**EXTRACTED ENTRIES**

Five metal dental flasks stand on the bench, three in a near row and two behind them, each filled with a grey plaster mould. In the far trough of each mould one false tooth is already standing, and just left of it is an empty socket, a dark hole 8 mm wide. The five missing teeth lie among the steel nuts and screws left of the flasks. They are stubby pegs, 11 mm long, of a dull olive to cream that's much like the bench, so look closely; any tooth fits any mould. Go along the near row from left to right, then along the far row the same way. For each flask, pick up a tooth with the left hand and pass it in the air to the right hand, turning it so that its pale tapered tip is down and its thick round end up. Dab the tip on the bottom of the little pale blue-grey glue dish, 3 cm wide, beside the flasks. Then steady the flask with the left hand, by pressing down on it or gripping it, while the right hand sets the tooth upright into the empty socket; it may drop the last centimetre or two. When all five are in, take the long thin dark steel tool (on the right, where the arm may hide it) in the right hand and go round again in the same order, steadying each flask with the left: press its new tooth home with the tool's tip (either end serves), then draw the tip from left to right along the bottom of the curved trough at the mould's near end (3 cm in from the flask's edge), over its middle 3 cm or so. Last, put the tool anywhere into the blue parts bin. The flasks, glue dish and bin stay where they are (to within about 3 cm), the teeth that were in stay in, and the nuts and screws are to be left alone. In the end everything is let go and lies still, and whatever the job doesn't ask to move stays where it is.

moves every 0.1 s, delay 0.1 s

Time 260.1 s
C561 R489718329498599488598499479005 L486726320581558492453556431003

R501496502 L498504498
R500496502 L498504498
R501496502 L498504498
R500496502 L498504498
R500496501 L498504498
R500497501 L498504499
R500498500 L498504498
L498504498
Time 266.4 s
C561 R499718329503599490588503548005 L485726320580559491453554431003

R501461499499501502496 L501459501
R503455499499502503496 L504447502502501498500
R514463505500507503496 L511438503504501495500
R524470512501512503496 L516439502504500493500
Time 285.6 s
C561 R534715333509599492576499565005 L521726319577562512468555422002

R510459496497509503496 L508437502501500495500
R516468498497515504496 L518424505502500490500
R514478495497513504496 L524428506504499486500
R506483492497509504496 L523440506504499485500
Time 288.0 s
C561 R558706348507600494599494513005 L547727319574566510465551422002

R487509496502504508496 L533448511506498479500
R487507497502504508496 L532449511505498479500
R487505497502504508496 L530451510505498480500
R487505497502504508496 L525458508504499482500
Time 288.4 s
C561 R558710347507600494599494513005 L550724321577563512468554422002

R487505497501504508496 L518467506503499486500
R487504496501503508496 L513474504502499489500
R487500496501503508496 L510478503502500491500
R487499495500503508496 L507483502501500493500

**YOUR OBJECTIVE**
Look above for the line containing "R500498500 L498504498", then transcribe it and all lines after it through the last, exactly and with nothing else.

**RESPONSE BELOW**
R500498500 L498504498
L498504498
Time 266.4 s
C561 R499718329503599490588503548005 L485726320580559491453554431003

R501461499499501502496 L501459501
R503455499499502503496 L504447502502501498500
R514463505500507503496 L511438503504501495500
R524470512501512503496 L516439502504500493500
Time 285.6 s
C561 R534715333509599492576499565005 L521726319577562512468555422002

R510459496497509503496 L508437502501500495500
R516468498497515504496 L518424505502500490500
R514478495497513504496 L524428506504499486500
R506483492497509504496 L523440506504499485500
Time 288.0 s
C561 R558706348507600494599494513005 L547727319574566510465551422002

R487509496502504508496 L533448511506498479500
R487507497502504508496 L532449511505498479500
R487505497502504508496 L530451510505498480500
R487505497502504508496 L525458508504499482500
Time 288.4 s
C561 R558710347507600494599494513005 L550724321577563512468554422002

R487505497501504508496 L518467506503499486500
R487504496501503508496 L513474504502499489500
R487500496501503508496 L510478503502500491500
R487499495500503508496 L507483502501500493500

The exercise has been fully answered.